A woman has to have a plan. Any plan. A woman knows when to walk out. A woman has a bar which she has to be treated, if she compromises this bar once by lowering it, then she changes the composition of her relationship. A woman never stays with a man who beats her up. Or a man she beats up. A woman doesn’t sleep in a tired Kibaki Tosha tee-shirt for chrissake! A woman, even a broke one, takes pride in her dignity because that shines brighter than a 45carat diamond. A woman holds her man’s hand because men – even though they may deny it – need a lot of guidance.
A woman observes oral hygiene. A woman cares for her mother. She holds the family together. A woman doesn’t compete with his man because she will surely lose because men were cut for brinkmanship, it arouses them. A woman who says, “I don’t know what happened, I swear I normally don’t do this,” is a liar. A woman watches her decibels when laughing, unless the joke is really funny.
A woman doesn’t pick her nose. A woman says “fine” when it’s not. A woman waits a whole week to watch the wedding show. A woman doesn’t eat like a man. A woman doesn’t constantly get on Facebook and profess undying love on her boyfriend’s wall; it’s insecure, exhibitionist and childish. Let girls do that. A woman will read this and see the ugly head of chauvinism bobbing just beneath the surface and she will smile wearily. A true woman loves sex…with a man. But if she prefers it with other women then she’s not a woman but our boy. A woman loves sand between her toes and the sun in her face. A woman should never be embarrassed by her sexuality. A woman doesn’t need to know how to milk a cow. A woman doesn’t whistle. A woman never tells the exact number of men she has slept with, but if she is crazy enough as to do so, we will add five more guys on top to get the exact number.

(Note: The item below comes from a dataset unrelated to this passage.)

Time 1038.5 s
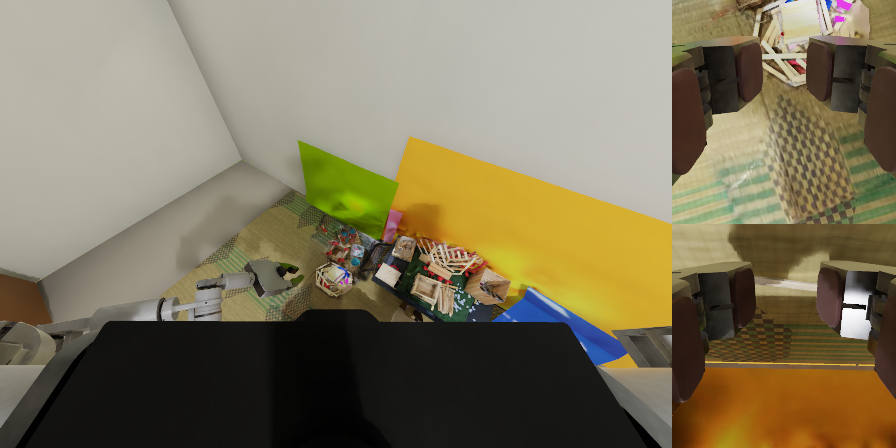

A woman loves herself first before she can let a man love her. Never the other way round because the hardest woman to love is one who doesn’t love herself. A woman gossips. A woman, just like a man, is imperfect and isn’t all together shocked by it. A woman doesn’t seek a perfect man but if she really has to then she buys a Daniel Steele. A woman shouldn’t judge me from this article (hehehe).
A woman who likes making love in pitch darkness has deeper running issues than she knows. A woman learns to appreciate her body (even if it looks like a Tellytubby) but if she can’t then she joins a gym damn it and she works hard on it! A woman listens. A woman can sooth, to silence, a wailing baby. A woman is a decision maker because women’s intuition is supreme. A woman fears rats and bats. A woman takes three days to reverse a car into a parking lot. A woman never, and I mean never, pays rent for a man, and if she does then she’d rather call him Jackline, not Jack. A woman hides her man’s “nakedness” in public, she protects him. A woman should smell good…not necessarily expensive, but good, because there are women who wear expensive perfume but still smell cheap. A woman can smoke if she wants to, it’s her lungs, and hell admit it some women make smoking so damned sexy, like Christina Hendricks in the television series Mad Men. Talking of which, a woman loves Don Draper, because he is what most of us men aren’t.

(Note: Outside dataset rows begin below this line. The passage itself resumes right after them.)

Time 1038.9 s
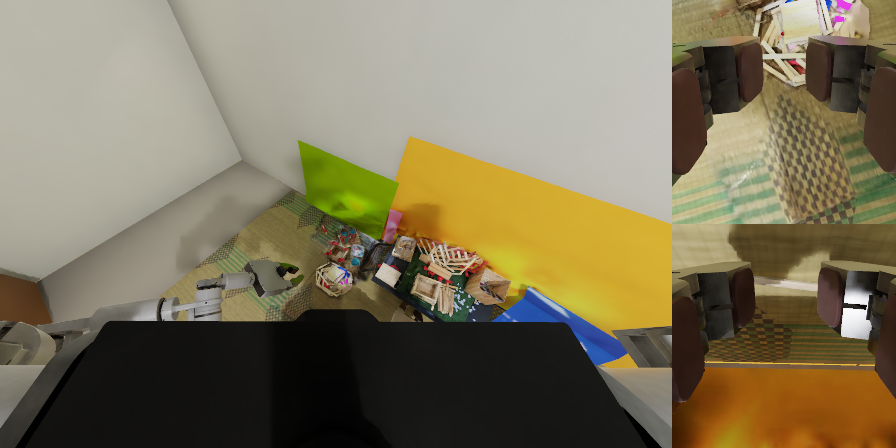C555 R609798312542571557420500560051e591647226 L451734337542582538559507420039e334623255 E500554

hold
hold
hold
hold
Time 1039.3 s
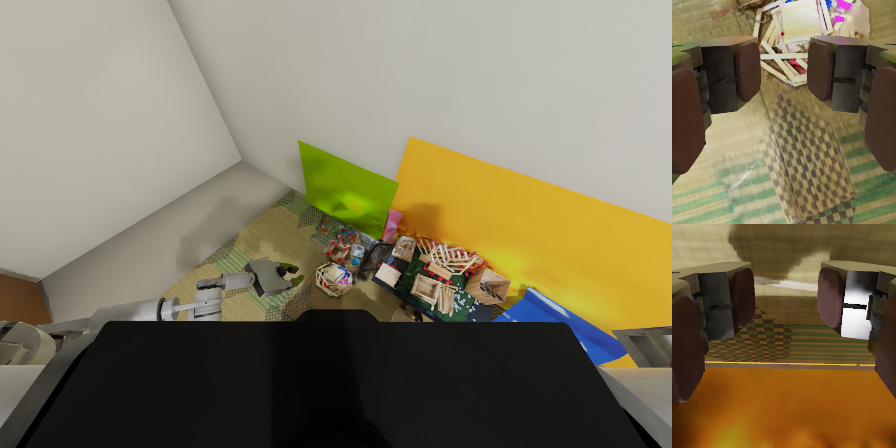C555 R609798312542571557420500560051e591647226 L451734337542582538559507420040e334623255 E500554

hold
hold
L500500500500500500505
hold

A woman has read Secrets. A woman prays, eats and loves. “You are the best I ever had,” only a woman will tell you that, but that’s not even the sad part. The sad part is that you will believe it. And lastly, a woman isn’t afraid of hitting her thirties because it’s in her thirties that she really begins to understand and enjoy her womanhood.
That’s my twisted take on women. What’s yours?